A review of guardianship for elderly adults

On Behalf of | Jan 17, 2019 | elder law

Establishing a person as the guardian of another individual is a complicated legal process. Many readers of this Massachusetts legal blog may be familiar with situations where courts grant adults guardianship rights over children who are in need of care. What they may not know is that in some situations guardians must be appointed for adults, particularly those who are aging and unable to take care of themselves.
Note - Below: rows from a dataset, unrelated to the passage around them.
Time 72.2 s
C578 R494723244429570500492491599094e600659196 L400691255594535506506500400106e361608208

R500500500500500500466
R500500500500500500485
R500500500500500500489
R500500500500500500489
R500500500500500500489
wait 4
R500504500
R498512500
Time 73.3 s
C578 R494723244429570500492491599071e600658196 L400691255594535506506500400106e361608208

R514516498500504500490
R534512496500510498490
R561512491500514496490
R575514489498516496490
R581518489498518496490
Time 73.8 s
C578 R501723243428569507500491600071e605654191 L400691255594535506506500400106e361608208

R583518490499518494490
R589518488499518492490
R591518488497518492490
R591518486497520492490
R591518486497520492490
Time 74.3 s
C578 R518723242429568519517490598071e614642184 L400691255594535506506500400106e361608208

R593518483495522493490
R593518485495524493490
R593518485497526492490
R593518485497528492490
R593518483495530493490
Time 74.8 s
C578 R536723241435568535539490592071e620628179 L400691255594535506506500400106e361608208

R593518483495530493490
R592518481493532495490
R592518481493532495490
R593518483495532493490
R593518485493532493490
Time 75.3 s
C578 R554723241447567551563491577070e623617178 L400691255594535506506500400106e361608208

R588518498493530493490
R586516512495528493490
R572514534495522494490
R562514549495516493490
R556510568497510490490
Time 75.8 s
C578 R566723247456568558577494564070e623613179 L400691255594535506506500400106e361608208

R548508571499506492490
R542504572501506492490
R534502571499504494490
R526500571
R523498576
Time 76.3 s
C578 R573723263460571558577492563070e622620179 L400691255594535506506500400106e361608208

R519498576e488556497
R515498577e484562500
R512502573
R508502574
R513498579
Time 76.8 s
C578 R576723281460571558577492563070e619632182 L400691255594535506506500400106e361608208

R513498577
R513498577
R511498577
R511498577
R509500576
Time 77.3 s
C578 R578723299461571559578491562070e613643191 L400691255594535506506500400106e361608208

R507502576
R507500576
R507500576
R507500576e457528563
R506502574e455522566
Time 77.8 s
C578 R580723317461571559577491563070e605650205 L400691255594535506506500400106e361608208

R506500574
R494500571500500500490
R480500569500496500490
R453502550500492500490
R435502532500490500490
Adult guardianship may be necessary when a person cannot attend to their own needs. It is a sad reality for some aging individuals that living alone and maintaining their own needs are too much for them. When a person cannot manage their own health care needs, provide themselves with basic hygiene practices, or attend to other significant daily requirements they may need a guardian to help them.

A guardian takes over many of the responsibilities that a person would otherwise hold for themselves. Because of this, the process of assigning a guardian to an aging adult takes rights away from the person in need of help and assigns them to their guardian. Because the guardian takes legal control over the life of their ward, courts take precautions to make sure individuals subject to guardian petitions are truly in need of care before taking rights away from them.

Individuals who have concerns about their aging relatives and friends may want to discuss their options for petitioning of guardianship through the Massachusetts courts. Getting a judgment of guardianship can take time and legal knowledge, and for these reasons it can benefit some individuals to discuss their desires with elder law attorneys who understand their concerns.